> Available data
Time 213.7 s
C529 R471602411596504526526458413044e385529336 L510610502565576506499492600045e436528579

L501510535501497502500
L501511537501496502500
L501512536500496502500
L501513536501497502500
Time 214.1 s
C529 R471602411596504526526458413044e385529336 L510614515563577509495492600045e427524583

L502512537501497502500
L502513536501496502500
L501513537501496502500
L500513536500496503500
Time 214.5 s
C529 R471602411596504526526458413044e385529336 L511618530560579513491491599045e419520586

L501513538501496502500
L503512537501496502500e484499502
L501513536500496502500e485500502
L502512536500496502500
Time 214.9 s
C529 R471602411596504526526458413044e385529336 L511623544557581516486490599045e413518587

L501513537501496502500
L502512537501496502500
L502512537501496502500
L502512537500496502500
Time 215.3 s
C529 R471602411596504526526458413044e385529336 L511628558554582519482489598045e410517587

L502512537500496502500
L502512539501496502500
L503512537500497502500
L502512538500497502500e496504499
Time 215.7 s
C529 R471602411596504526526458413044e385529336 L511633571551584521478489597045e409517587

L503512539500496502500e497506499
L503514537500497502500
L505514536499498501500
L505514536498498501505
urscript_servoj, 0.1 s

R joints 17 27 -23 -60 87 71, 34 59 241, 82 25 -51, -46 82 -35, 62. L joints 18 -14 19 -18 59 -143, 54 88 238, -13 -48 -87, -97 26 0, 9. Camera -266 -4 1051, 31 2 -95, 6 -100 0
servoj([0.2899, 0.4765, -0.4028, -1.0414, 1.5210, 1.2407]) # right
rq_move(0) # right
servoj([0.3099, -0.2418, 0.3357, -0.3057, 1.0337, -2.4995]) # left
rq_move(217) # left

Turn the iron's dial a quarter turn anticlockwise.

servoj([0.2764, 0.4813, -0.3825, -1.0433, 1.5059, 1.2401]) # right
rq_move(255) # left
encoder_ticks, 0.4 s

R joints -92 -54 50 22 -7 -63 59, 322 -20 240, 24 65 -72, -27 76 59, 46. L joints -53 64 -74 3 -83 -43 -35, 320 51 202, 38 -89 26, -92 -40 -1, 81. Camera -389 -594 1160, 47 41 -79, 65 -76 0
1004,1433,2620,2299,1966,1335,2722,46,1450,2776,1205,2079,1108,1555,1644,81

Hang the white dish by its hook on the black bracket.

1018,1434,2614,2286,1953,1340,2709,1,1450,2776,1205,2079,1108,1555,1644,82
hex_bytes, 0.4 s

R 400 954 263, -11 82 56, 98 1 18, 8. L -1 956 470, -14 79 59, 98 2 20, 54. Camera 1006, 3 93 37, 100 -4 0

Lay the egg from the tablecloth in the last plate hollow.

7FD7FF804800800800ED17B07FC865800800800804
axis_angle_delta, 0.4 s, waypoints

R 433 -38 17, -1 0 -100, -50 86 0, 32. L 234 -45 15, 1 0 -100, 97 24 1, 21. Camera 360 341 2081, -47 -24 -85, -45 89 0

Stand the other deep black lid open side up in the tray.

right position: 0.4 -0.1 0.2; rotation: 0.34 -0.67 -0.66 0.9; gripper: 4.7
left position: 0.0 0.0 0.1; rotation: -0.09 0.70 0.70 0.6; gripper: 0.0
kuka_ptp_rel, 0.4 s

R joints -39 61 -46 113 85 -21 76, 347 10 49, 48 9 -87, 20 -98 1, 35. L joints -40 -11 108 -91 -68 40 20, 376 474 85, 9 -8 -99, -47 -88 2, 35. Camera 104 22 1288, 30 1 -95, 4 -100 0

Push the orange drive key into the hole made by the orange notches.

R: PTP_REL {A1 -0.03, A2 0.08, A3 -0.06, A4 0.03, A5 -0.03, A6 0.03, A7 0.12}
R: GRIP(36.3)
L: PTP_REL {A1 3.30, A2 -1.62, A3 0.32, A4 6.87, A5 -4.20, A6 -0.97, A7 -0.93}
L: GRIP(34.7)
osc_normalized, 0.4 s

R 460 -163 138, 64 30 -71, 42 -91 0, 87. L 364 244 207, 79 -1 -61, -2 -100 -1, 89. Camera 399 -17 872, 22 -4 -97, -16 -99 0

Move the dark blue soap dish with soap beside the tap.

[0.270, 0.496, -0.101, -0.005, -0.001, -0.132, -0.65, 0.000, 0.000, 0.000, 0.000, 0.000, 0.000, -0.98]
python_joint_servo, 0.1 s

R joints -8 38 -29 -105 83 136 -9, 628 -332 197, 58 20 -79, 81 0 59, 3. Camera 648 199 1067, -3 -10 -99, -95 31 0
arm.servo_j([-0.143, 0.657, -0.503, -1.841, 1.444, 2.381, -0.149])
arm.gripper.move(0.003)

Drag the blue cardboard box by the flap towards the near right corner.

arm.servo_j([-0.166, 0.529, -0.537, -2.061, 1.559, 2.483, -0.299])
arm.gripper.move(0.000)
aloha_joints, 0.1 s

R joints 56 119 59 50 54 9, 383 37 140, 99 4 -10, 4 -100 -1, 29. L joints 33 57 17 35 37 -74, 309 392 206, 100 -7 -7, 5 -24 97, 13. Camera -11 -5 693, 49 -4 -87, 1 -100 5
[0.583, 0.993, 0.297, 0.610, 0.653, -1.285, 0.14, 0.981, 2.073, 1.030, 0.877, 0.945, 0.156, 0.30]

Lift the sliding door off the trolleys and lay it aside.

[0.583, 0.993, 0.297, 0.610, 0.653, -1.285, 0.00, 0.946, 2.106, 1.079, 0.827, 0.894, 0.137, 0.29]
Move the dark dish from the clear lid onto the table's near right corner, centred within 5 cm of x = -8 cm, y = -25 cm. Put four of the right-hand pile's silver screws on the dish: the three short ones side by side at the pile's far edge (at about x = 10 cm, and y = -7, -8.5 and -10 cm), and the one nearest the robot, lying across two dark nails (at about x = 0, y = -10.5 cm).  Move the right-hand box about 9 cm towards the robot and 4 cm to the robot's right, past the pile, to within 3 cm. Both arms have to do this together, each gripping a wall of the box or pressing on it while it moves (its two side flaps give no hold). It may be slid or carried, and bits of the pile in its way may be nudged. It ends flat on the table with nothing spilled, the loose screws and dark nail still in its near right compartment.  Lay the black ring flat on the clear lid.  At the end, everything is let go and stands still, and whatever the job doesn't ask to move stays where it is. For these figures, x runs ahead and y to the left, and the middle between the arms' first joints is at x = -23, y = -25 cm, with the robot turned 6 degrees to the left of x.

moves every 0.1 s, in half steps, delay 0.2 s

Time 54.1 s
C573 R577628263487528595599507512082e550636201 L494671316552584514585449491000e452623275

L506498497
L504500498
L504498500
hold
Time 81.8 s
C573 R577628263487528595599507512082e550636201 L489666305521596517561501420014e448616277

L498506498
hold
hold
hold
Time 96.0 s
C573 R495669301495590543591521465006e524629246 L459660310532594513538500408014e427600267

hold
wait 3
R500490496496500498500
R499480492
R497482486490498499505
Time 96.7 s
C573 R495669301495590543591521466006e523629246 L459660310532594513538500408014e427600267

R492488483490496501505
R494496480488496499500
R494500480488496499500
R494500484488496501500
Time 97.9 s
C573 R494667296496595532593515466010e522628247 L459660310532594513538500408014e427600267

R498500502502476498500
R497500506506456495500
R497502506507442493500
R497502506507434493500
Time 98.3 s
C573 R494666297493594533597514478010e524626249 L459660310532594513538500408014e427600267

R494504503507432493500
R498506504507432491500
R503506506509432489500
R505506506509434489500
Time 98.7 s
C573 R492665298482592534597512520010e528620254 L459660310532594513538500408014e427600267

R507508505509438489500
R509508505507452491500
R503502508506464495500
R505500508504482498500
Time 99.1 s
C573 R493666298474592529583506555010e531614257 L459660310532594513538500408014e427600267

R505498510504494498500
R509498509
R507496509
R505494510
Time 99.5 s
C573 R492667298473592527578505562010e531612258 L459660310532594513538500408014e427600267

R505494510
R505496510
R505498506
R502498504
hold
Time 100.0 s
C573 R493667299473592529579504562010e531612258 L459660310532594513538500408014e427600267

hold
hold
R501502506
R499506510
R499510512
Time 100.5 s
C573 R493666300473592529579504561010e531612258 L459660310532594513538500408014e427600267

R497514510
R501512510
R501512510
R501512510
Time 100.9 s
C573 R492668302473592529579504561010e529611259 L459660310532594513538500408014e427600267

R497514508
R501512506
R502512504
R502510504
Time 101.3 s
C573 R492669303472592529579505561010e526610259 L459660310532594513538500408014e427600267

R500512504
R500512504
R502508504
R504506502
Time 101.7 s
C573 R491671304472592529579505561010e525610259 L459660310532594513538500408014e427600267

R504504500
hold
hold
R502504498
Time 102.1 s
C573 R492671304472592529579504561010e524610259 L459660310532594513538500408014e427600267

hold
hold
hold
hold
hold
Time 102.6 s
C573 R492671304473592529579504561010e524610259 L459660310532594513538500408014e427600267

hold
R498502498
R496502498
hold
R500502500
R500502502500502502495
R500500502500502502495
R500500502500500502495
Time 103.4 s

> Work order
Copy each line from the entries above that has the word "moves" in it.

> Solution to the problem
Move the dark dish from the clear lid onto the table's near right corner, centred within 5 cm of x = -8 cm, y = -25 cm. Put four of the right-hand pile's silver screws on the dish: the three short ones side by side at the pile's far edge (at about x = 10 cm, and y = -7, -8.5 and -10 cm), and the one nearest the robot, lying across two dark nails (at about x = 0, y = -10.5 cm).  Move the right-hand box about 9 cm towards the robot and 4 cm to the robot's right, past the pile, to within 3 cm. Both arms have to do this together, each gripping a wall of the box or pressing on it while it moves (its two side flaps give no hold). It may be slid or carried, and bits of the pile in its way may be nudged. It ends flat on the table with nothing spilled, the loose screws and dark nail still in its near right compartment.  Lay the black ring flat on the clear lid.  At the end, everything is let go and stands still, and whatever the job doesn't ask to move stays where it is. For these figures, x runs ahead and y to the left, and the middle between the arms' first joints is at x = -23, y = -25 cm, with the robot turned 6 degrees to the left of x.
moves every 0.1 s, in half steps, delay 0.2 s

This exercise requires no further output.